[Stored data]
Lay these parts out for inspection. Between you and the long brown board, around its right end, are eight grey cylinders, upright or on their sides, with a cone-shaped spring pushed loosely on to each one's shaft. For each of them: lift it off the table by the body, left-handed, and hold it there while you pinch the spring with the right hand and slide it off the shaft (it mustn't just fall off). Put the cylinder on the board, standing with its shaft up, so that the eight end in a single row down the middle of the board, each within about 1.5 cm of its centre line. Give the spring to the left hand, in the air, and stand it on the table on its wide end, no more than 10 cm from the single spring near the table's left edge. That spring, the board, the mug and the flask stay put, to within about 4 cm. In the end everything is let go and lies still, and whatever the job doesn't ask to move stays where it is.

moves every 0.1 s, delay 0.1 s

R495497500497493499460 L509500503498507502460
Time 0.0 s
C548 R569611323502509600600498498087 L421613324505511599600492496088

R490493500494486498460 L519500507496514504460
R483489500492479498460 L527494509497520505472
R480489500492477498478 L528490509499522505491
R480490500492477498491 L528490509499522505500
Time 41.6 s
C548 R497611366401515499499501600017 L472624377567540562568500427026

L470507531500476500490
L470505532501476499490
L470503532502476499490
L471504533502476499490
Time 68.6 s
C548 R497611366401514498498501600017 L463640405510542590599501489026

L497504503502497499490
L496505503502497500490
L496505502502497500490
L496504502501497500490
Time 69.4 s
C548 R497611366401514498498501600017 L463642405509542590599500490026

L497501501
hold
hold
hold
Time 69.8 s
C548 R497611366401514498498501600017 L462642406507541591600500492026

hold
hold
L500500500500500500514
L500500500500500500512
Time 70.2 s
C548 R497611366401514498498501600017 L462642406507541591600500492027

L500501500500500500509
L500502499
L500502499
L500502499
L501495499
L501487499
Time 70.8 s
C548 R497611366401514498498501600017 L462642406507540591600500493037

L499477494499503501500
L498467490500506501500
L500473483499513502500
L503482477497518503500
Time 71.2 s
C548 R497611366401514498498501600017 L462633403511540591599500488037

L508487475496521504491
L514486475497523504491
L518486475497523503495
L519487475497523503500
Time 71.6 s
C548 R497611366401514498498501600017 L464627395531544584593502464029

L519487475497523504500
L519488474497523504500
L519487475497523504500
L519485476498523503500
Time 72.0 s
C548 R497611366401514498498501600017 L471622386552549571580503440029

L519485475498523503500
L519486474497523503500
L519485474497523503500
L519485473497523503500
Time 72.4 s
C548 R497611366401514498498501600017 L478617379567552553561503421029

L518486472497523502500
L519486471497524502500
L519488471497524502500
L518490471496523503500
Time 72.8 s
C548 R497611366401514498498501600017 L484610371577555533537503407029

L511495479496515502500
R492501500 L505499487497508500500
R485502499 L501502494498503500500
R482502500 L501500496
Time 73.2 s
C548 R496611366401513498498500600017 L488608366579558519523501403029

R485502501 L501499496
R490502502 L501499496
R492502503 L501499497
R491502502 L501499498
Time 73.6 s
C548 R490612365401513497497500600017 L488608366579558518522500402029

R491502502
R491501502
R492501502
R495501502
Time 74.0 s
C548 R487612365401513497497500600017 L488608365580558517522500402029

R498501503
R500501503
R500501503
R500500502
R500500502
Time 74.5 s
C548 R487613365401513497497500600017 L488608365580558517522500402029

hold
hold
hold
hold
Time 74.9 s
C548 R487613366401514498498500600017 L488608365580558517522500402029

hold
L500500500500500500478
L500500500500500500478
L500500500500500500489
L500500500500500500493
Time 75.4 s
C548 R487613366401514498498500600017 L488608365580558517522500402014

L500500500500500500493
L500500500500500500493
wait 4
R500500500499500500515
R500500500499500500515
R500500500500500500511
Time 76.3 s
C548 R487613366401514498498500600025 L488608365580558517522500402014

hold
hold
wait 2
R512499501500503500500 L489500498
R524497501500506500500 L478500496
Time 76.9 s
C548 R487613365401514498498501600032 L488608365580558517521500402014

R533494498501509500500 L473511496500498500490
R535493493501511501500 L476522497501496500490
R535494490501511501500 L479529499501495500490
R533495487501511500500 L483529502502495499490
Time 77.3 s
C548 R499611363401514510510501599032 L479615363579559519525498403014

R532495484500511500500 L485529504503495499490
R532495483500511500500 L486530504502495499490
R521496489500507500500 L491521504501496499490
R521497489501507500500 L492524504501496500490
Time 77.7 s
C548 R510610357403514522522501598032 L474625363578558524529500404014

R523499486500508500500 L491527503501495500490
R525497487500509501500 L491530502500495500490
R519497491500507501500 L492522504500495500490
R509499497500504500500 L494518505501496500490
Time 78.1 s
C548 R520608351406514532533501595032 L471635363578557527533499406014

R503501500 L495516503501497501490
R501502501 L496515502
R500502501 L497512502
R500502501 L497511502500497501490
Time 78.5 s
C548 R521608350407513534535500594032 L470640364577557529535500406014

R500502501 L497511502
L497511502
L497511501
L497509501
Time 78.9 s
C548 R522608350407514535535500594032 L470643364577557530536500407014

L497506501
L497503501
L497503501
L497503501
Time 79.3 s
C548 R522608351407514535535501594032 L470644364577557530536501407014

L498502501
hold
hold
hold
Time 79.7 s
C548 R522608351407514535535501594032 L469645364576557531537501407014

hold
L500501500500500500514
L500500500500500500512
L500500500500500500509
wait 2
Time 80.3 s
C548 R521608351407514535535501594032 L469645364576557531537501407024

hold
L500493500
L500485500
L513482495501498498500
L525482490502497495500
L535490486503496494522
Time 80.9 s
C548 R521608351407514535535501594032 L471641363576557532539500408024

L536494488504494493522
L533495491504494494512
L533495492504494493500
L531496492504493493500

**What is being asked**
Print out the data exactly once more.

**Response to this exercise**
Lay these parts out for inspection. Between you and the long brown board, around its right end, are eight grey cylinders, upright or on their sides, with a cone-shaped spring pushed loosely on to each one's shaft. For each of them: lift it off the table by the body, left-handed, and hold it there while you pinch the spring with the right hand and slide it off the shaft (it mustn't just fall off). Put the cylinder on the board, standing with its shaft up, so that the eight end in a single row down the middle of the board, each within about 1.5 cm of its centre line. Give the spring to the left hand, in the air, and stand it on the table on its wide end, no more than 10 cm from the single spring near the table's left edge. That spring, the board, the mug and the flask stay put, to within about 4 cm. In the end everything is let go and lies still, and whatever the job doesn't ask to move stays where it is.

moves every 0.1 s, delay 0.1 s

R495497500497493499460 L509500503498507502460
Time 0.0 s
C548 R569611323502509600600498498087 L421613324505511599600492496088

R490493500494486498460 L519500507496514504460
R483489500492479498460 L527494509497520505472
R480489500492477498478 L528490509499522505491
R480490500492477498491 L528490509499522505500
Time 41.6 s
C548 R497611366401515499499501600017 L472624377567540562568500427026

L470507531500476500490
L470505532501476499490
L470503532502476499490
L471504533502476499490
Time 68.6 s
C548 R497611366401514498498501600017 L463640405510542590599501489026

L497504503502497499490
L496505503502497500490
L496505502502497500490
L496504502501497500490
Time 69.4 s
C548 R497611366401514498498501600017 L463642405509542590599500490026

L497501501
hold
hold
hold
Time 69.8 s
C548 R497611366401514498498501600017 L462642406507541591600500492026

hold
hold
L500500500500500500514
L500500500500500500512
Time 70.2 s
C548 R497611366401514498498501600017 L462642406507541591600500492027

L500501500500500500509
L500502499
L500502499
L500502499
L501495499
L501487499
Time 70.8 s
C548 R497611366401514498498501600017 L462642406507540591600500493037

L499477494499503501500
L498467490500506501500
L500473483499513502500
L503482477497518503500
Time 71.2 s
C548 R497611366401514498498501600017 L462633403511540591599500488037

L508487475496521504491
L514486475497523504491
L518486475497523503495
L519487475497523503500
Time 71.6 s
C548 R497611366401514498498501600017 L464627395531544584593502464029

L519487475497523504500
L519488474497523504500
L519487475497523504500
L519485476498523503500
Time 72.0 s
C548 R497611366401514498498501600017 L471622386552549571580503440029

L519485475498523503500
L519486474497523503500
L519485474497523503500
L519485473497523503500
Time 72.4 s
C548 R497611366401514498498501600017 L478617379567552553561503421029

L518486472497523502500
L519486471497524502500
L519488471497524502500
L518490471496523503500
Time 72.8 s
C548 R497611366401514498498501600017 L484610371577555533537503407029

L511495479496515502500
R492501500 L505499487497508500500
R485502499 L501502494498503500500
R482502500 L501500496
Time 73.2 s
C548 R496611366401513498498500600017 L488608366579558519523501403029

R485502501 L501499496
R490502502 L501499496
R492502503 L501499497
R491502502 L501499498
Time 73.6 s
C548 R490612365401513497497500600017 L488608366579558518522500402029

R491502502
R491501502
R492501502
R495501502
Time 74.0 s
C548 R487612365401513497497500600017 L488608365580558517522500402029

R498501503
R500501503
R500501503
R500500502
R500500502
Time 74.5 s
C548 R487613365401513497497500600017 L488608365580558517522500402029

hold
hold
hold
hold
Time 74.9 s
C548 R487613366401514498498500600017 L488608365580558517522500402029

hold
L500500500500500500478
L500500500500500500478
L500500500500500500489
L500500500500500500493
Time 75.4 s
C548 R487613366401514498498500600017 L488608365580558517522500402014

L500500500500500500493
L500500500500500500493
wait 4
R500500500499500500515
R500500500499500500515
R500500500500500500511
Time 76.3 s
C548 R487613366401514498498500600025 L488608365580558517522500402014

hold
hold
wait 2
R512499501500503500500 L489500498
R524497501500506500500 L478500496
Time 76.9 s
C548 R487613365401514498498501600032 L488608365580558517521500402014

R533494498501509500500 L473511496500498500490
R535493493501511501500 L476522497501496500490
R535494490501511501500 L479529499501495500490
R533495487501511500500 L483529502502495499490
Time 77.3 s
C548 R499611363401514510510501599032 L479615363579559519525498403014

R532495484500511500500 L485529504503495499490
R532495483500511500500 L486530504502495499490
R521496489500507500500 L491521504501496499490
R521497489501507500500 L492524504501496500490
Time 77.7 s
C548 R510610357403514522522501598032 L474625363578558524529500404014

R523499486500508500500 L491527503501495500490
R525497487500509501500 L491530502500495500490
R519497491500507501500 L492522504500495500490
R509499497500504500500 L494518505501496500490
Time 78.1 s
C548 R520608351406514532533501595032 L471635363578557527533499406014

R503501500 L495516503501497501490
R501502501 L496515502
R500502501 L497512502
R500502501 L497511502500497501490
Time 78.5 s
C548 R521608350407513534535500594032 L470640364577557529535500406014

R500502501 L497511502
L497511502
L497511501
L497509501
Time 78.9 s
C548 R522608350407514535535500594032 L470643364577557530536500407014

L497506501
L497503501
L497503501
L497503501
Time 79.3 s
C548 R522608351407514535535501594032 L470644364577557530536501407014

L498502501
hold
hold
hold
Time 79.7 s
C548 R522608351407514535535501594032 L469645364576557531537501407014

hold
L500501500500500500514
L500500500500500500512
L500500500500500500509
wait 2
Time 80.3 s
C548 R521608351407514535535501594032 L469645364576557531537501407024

hold
L500493500
L500485500
L513482495501498498500
L525482490502497495500
L535490486503496494522
Time 80.9 s
C548 R521608351407514535535501594032 L471641363576557532539500408024

L536494488504494493522
L533495491504494494512
L533495492504494493500
L531496492504493493500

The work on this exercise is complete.